Ami de tout le monde ? En quelque sorte, oui. Mais ennemi farouche, prisonnier en révolte, adversaire irréconciliable vis-à-vis du monde bourgeois. Ce vieux monde inhumain qu’il tente de fuir comme un cauchemar, doublant les étapes, marchant avec obstination vers une terre libre jamais découverte, il le retrouve partout, toujours le même, avec l’oppression de la femme et de l’enfant par la famille, et celle de la famille par l’État, par la dictature économique, politique et technique du capital. Partout, toujours, le travail de forçat, de l’usine et des champs, la misère, le chômage, les casernes, les prisons. Industriels, princes, sénats, tout cela doit périr. Ça nous est dû. La conquête du nouveau monde, c’est la reconquête de l’homme par lui-même, la prise de conscience, la lutte directe pour l’émancipation du travail.

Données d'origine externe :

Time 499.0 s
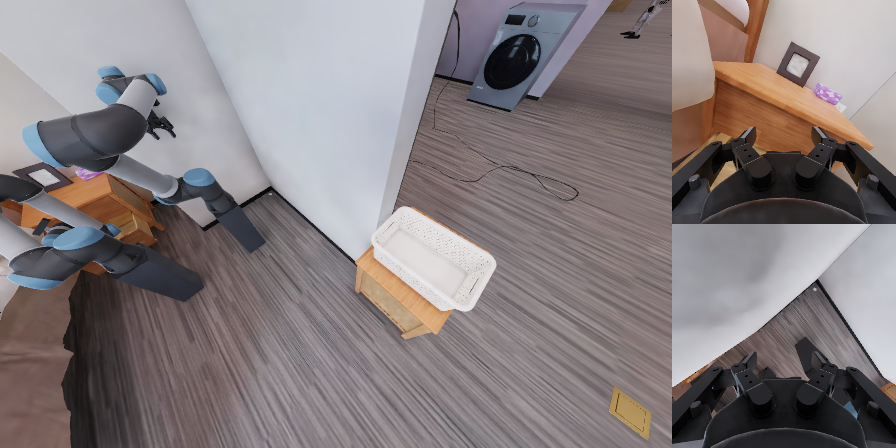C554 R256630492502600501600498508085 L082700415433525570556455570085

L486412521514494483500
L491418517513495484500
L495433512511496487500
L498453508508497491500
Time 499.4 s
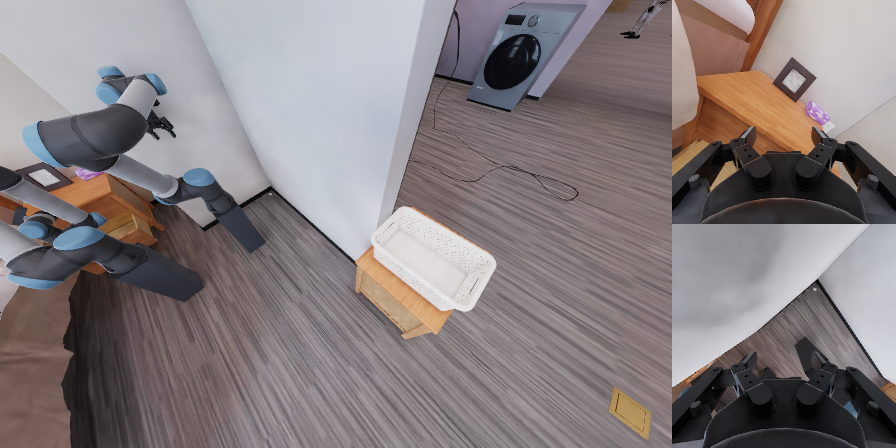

Agitateur révolutionnaire ? Peut-être. En tout cas, un agitateur peu ordinaire, auquel les mots sont presque inutiles, agissant par l’exemple et l’influence tacite de sa propre personnalité plus que par tout autre moyen. Tout, dans la personne du vagabond, parle de révolte, de liberté et de révolution prochaine. Mais lui-même est avare de tout appel à l’action des autres. Contrairement aux politiciens de Parti, il ne conjugue pas l’action, le sacrifice et le combat révolutionnaire à la deuxième personne de l’impératif, mais à la première personne de l’indicatif pluriel.

Cette habitude de ne jamais préconiser une action dont il ne soit prêt à subir toutes les conséquences et à partager tous les risques, le premier à l’attaque et le dernier dans la retraite, est chez Van der Lubbe, une vieille habitude. Avant de quitter la Hollande, il y militait dans les rangs des jeunesses communistes ; et son intrépidité dans les rencontres avec la police lui avait valu une étrange renommée, fruit d’innombrables passages à tabac. À Leyde, aujourd’hui encore, les gamins des rues se livrent à un jeu barbare : tous à la fois se jettent sur le plus fort d’entre eux, et le rouent de coups jusqu’à extinction. Ce jeu s’appelle : le jeu du petit Van der Lubbe.

Comprenez-vous maintenant pourquoi « Van der Lubbe le provocateur » est honni chaque jour par la presse bourgeoise et pseudo-révolutionnaire de tous les pays ? Eux aussi jouent, à leur façon, le jeu du petit Lubbe. L’indépendance, le mépris des préjugés, le sentiment de la responsabilité personnelle sont des motifs plus que suffisants à la haine du troupeau humain.

Ils sont autant de motifs à l’amitié et au respect des individus conscients d’eux-mêmes, et c’est pourquoi nous publions ici, comme contribution à sa mémoire, le carnet de route de Marinus Van der Lubbe.

André Prudhommeaux.
Avant propos à Marinus Van der Lubbe, Le Carnet de route d’un sans-patrie, brochure éditée par le Comité international Van der Lubbe (France), 1934, 16 p.